The final paragraph of the article was spot-on:

Other Asian manufacturing havens such as Malaysia, Singapore, and Thailand lack enough skilled engineers. South Korea and Japan aren't as flexible. And China's coastal cities seem years away from matching Taiwan's high-tech infrastructure. So even though Taiwan's electronics mavens are feeling jitters, the odds are that they will continue sprinting toward the top of the technology heap.

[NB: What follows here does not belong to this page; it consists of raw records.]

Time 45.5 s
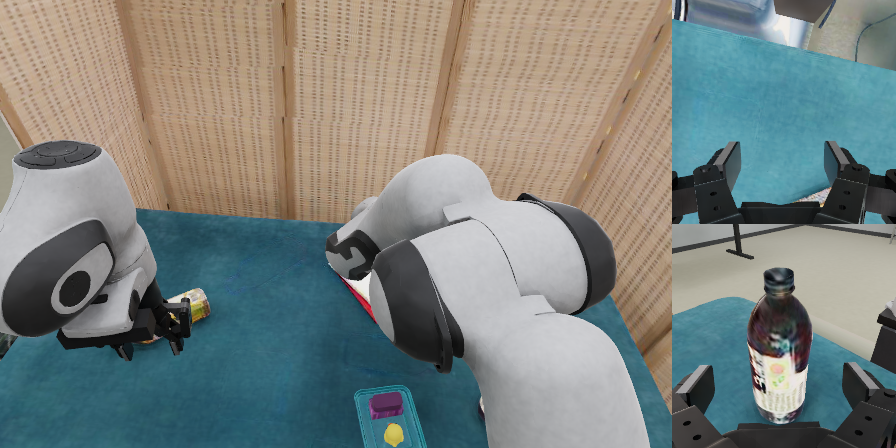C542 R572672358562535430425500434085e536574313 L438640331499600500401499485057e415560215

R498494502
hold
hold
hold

Taiwan is indeed at the top of the technology heap and have already climbed ahead of everyone apart from the United States. Taiwan branded products have continued to increase and ever more powerful companies have come into existence and the product lines have expanded dramatically in telecommunications (High Tech Computers), in fabless chipset design (MediaTek, ITE Tech, RealTek) and other niche sectors such as RAID (Infortrend) and industrial PCs (IEI Technology). Taiwanese entrepreneurs have poured a lot of money into the tech sector and I would bet on them continuing to dominate for a while yet.

The article is a good, insightful read. If you are interested in the development of the tech industry in Taiwan I recommend reading it.